Home >>
ICFP 2017
Sun 3 - Sat 9 September 2017 Oxford, United Kingdom

Improving STM Performance with Transactional StructsFri 29 Sep 2017

I am Michael Walker, a Ph.D student at the University of York working on concurrency testing. This post is about a talk from the Haskell Symposium this year, Improving STM Performance with Transactional Structs, by Ryan Yates and Michael L. Scott. It’s about reducing indirection in mutable data structures.

Software Transactional Memory in Haskell

Software transactional memory (STM) makes it easy to write correct concurrent programs in Haskell. It works by using the type system to isolate transactional effects from other effects, so that only actions which can be safely undone and repeated can be used in a transaction.

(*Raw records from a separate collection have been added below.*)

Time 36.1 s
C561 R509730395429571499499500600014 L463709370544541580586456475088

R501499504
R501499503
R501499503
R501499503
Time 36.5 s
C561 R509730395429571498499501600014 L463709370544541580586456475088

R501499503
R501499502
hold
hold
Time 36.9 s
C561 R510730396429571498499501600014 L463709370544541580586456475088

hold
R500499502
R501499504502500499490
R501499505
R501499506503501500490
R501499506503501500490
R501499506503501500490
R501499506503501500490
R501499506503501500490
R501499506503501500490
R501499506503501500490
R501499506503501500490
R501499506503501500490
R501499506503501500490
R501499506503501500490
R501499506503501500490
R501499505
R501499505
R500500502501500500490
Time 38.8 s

Transactions are atomic. When executed, they see a consistent snapshot of memory. Consider this concurrent program which doesn’t use transactions:

main = print =<< test

test = do
  r1 <- newMVar 1
  r2 <- newMVar 2
  forkIO (void (swapMVar r1 3 >> swapMVar r2 4))
  print =<< rsum r1 r2

rsum r1 r2 = do
  a <- readMVar r1
  b <- readMVar r2
  pure (a + b)

test first creates two mutable variables, then forks a thread which changes their values, and then executes the rsum action. rsum reads both variables and returns the sum. If we execute this program using dejafu, a library I wrote for testing concurrent programs, we can see all the possible results:

> resultsSet defaultWay defaultMemType test
fromList [Right 3,Right 5,Right 7]

Now let’s rewrite that to use STM, but this time make the swapping and the summing atomic:

test = do
  r1 <- atomically (newTVar 1)
  r2 <- atomically (newTVar 2)
  forkIO (void (atomically (writeTVar r1 3 >> writeTVar r2 4)))
  atomically (rsum r1 r2)

rsum r1 r2 = do
  a <- readTVar r1
  b <- readTVar r2
  pure (a + b)

As both writes are within the same atomic transaction, we no longer encounter the case where r1 is 3 and r2 is 2:

> resultsSet defaultWay defaultMemType test
fromList [Right 3,Right 7]

Atomicity makes writing correct concurrent programs and data structures much simpler.

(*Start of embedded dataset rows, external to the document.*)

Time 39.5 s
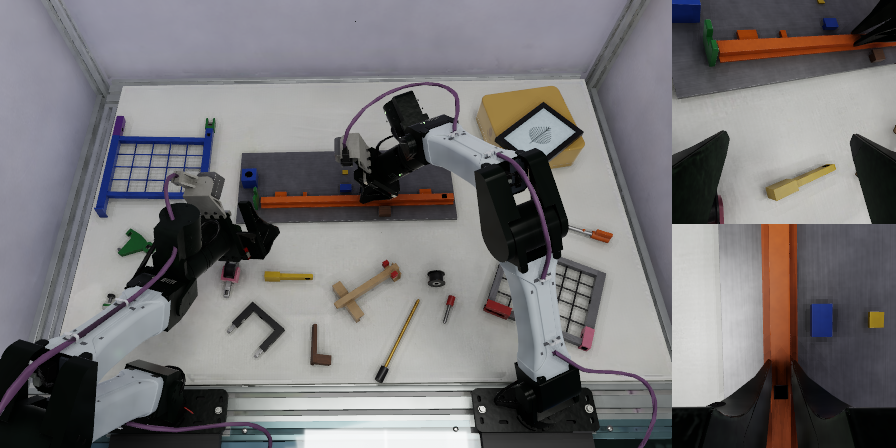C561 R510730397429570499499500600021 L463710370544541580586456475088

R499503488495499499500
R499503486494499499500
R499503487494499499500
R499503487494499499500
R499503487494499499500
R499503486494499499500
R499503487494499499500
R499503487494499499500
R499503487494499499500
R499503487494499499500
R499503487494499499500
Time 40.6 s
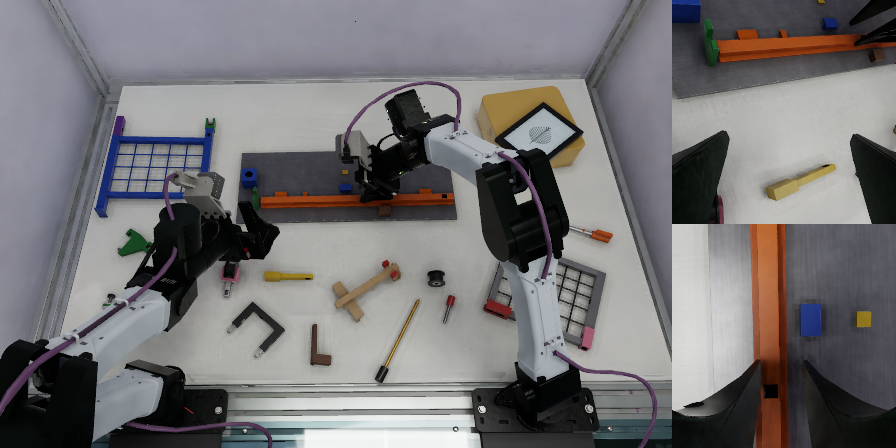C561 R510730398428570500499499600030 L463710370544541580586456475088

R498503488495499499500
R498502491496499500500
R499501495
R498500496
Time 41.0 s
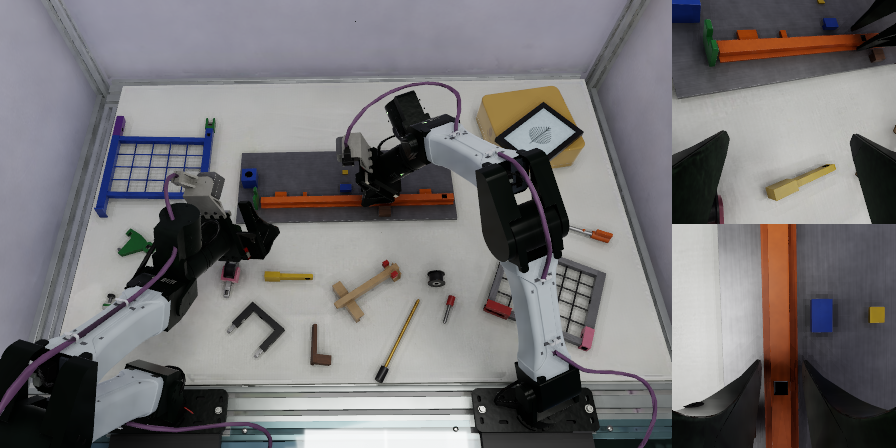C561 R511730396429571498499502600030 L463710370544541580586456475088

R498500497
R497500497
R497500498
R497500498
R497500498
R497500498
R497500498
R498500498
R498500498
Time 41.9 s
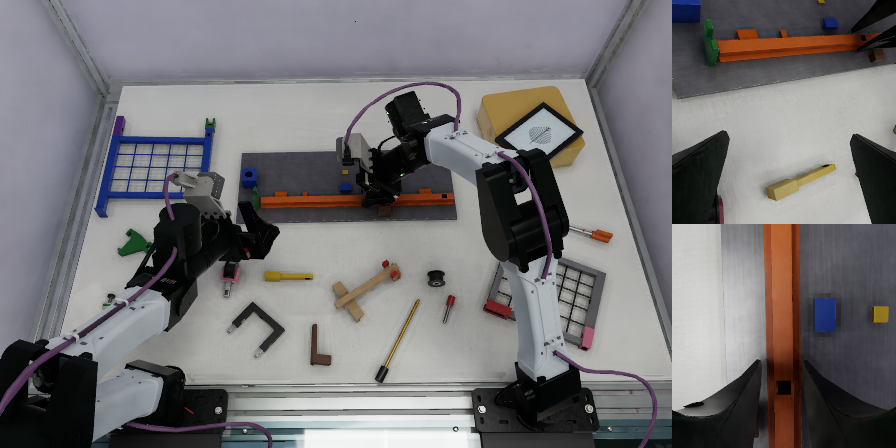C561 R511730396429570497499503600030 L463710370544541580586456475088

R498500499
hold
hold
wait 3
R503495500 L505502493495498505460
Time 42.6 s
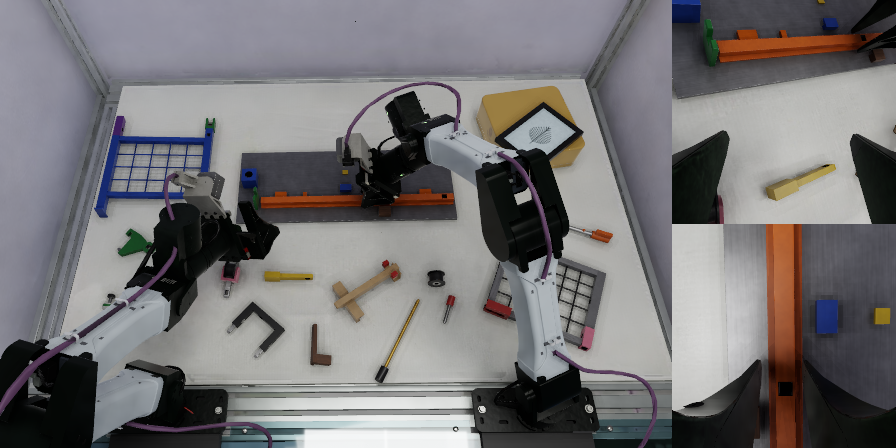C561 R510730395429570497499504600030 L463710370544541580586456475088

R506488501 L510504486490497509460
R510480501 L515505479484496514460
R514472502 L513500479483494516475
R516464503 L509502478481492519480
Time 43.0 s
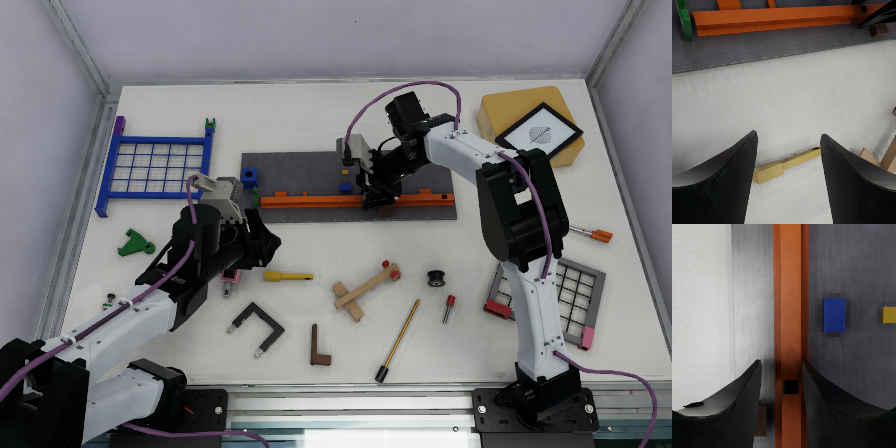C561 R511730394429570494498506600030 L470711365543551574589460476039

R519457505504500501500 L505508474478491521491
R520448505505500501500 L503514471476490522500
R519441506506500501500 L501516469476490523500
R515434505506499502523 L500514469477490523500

A TVar contains a reference to another value. If you have a TVar Int, the memory situation looks like this:

TVar Int  --->  Int  --->  Int#

If you have a data structure containing TVar values, this indirection quickly blows up:

data TPair a = TPair (TVar a) (TVar a)

TPair Int  --->  TVar Int  --->  Int  --->  Int#
           --->  TVar Int  --->  Int  --->  Int#

You can reduce the indirection by wrapping everything up inside the same TVar, which helps a little:

TVar (Int, Int)  --->  (Int, Int)  --->  Int  --->  Int#
                                   --->  Int  --->  Int#

But the indirection inside the TVar is unavoidable: there are no strict unboxed TVars.

Indirection reduces memory locality, which causes cache misses and makes the performance of programs using these concurrent data structures suffer. This is a shame, because easy STM is definitely one of the killer features of Haskell.

Transactional Structs

Indirection is the problem that this paper addresses. It proposes a new transactional primitive, the TStruct, which contains a fixed number of word and pointer fields (determined at creation time); rather than just the one pointer field of a TVar. The programmer can use this flexibility to implement structures with less indirection.

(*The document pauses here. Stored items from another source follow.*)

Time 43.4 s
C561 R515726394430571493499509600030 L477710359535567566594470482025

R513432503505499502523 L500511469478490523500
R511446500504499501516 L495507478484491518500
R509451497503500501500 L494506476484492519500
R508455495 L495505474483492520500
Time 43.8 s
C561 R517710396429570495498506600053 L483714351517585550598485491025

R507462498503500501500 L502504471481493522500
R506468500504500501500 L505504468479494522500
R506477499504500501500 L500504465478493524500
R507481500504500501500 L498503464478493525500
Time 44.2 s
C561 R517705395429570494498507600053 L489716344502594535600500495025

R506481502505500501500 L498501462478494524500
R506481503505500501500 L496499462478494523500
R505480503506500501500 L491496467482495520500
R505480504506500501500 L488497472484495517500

For example, our mutable pair from the end of the last section could be implemented like so:

TStruct Int Int  --->  Int  --->  Int#
                 --->  Int  --->  Int#

The (Int, Int) in the middle has vanished, removing one indirection. If we want a pair of strict unboxed ints, we can do even better:

TStruct Int# Int#  --->  Int#
                   --->  Int#

Down from five indirections to two!

The paper discusses the implementation of a number of data structures using TStruct and shows promising benchmark results compared to TVar-based implementations. The authors are working on an implementation based on a recent GHC proposal by Simon Marlow for data structures with mutable fields.

This is an interesting new concurrency primitive for Haskell, and hopefully an implementation will land in GHC some day.